Михаил Козаков «Крушение империи»
Проходя мимо отца, она вдруг приблизилась к нему и, не глядя в лицо, поцеловала его в щеку. Он ощутил ее теплые, мягкие губы, они отдавали слегка запахом свежего молока, сладкого творога, пеклеванного хлебца. «Ах ты мой теленочек родной!» - подумал о ней нежно, хотя еще секунду до того готов был, как и на Юрку, рассердиться.
Через минуту Ириша вышла со двора, пересекла песчаную рыхлую дорогу, взбежала на зеленый бугорок и, обхватив сзади сцепленными руками голову, медленно и плавно, немного раскачиваясь, что напоминало походку матери, Софьи Даниловны, направилась в лесок.
Лев Павлович долго провожал ее взглядом, сидя в плетеном кресле на веранде.
Вот она свернула направо, пошла какой-то тропинкой, и, чтобы видеть ее, надо повернуть в ту же сторону, направо, голову, и Лев Павлович, отвернувшись от стола, глядит теперь вдаль, сквозь стекло широкой верандной рамы.
Но стекло озорничает, как кривое зеркало в Луна-Парке, - волнистое, «пьяное» стекло, приобретенное экономным, малоимущим плотником Вилли Котро, смещает, ломает перед взглядом безукоризненно прямые сосны, превращает в смешной зигзаг тропинку, раздваивает, обезображивает плавно идущую фигуру Ириши. Лев Павлович ищет ровное, «трезвое» место в стекле Вилли Котро, для этого встает даже, не спуская взора с удаляющейся дочери.
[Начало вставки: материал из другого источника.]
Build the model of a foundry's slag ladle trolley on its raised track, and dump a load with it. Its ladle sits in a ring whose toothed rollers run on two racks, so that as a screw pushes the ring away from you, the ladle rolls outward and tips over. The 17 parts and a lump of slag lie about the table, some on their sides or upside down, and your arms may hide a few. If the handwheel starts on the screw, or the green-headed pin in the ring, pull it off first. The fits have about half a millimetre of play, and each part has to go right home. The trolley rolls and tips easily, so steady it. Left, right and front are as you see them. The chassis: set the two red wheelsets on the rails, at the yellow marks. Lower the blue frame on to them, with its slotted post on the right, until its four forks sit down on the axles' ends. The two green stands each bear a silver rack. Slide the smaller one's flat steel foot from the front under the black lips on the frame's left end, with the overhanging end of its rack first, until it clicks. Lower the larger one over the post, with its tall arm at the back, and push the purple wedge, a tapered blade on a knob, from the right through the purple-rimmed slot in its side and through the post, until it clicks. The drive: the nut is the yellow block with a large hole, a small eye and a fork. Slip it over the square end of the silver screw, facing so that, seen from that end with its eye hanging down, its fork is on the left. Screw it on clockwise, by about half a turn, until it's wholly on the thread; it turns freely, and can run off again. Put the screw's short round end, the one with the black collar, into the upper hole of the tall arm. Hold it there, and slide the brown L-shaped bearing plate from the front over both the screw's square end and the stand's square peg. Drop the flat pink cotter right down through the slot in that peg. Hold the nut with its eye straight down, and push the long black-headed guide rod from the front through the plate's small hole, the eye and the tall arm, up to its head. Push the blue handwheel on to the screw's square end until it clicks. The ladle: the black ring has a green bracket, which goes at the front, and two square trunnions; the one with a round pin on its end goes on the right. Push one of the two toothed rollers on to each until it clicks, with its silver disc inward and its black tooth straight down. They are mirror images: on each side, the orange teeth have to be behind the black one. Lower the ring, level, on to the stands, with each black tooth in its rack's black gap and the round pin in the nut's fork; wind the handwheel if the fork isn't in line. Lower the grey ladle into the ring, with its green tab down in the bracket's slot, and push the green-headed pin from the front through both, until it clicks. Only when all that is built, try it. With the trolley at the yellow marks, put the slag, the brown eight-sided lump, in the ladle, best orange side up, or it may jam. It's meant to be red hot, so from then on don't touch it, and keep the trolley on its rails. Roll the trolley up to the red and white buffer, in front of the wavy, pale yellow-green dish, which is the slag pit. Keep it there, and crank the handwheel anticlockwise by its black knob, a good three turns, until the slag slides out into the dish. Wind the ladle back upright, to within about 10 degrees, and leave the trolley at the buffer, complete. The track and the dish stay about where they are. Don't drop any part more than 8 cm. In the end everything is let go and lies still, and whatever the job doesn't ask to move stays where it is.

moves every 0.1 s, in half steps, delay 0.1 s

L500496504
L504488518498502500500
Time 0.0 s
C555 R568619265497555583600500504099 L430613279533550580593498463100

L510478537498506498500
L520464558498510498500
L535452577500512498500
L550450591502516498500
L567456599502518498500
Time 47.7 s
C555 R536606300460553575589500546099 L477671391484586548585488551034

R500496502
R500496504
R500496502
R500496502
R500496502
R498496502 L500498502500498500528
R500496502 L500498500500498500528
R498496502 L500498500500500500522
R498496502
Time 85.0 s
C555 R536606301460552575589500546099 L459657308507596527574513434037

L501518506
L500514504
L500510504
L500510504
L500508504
«А ведь нам следовало с ней поговорить, пооткровенничать. Чую, что надо… - решает он вдруг, как бы отвечая каким-то другим своим мыслям, пришедшим уже не только сейчас, а еще раньше, в первый день возвращения из-за границы. Верней - в первую ночь разговора с женой, Софьей Даниловной. - Да, да, объясниться надо. Только бы найти подходящий случай».
Он и не предполагал в ту минуту, сколь скоро представится этот «подходящий случай».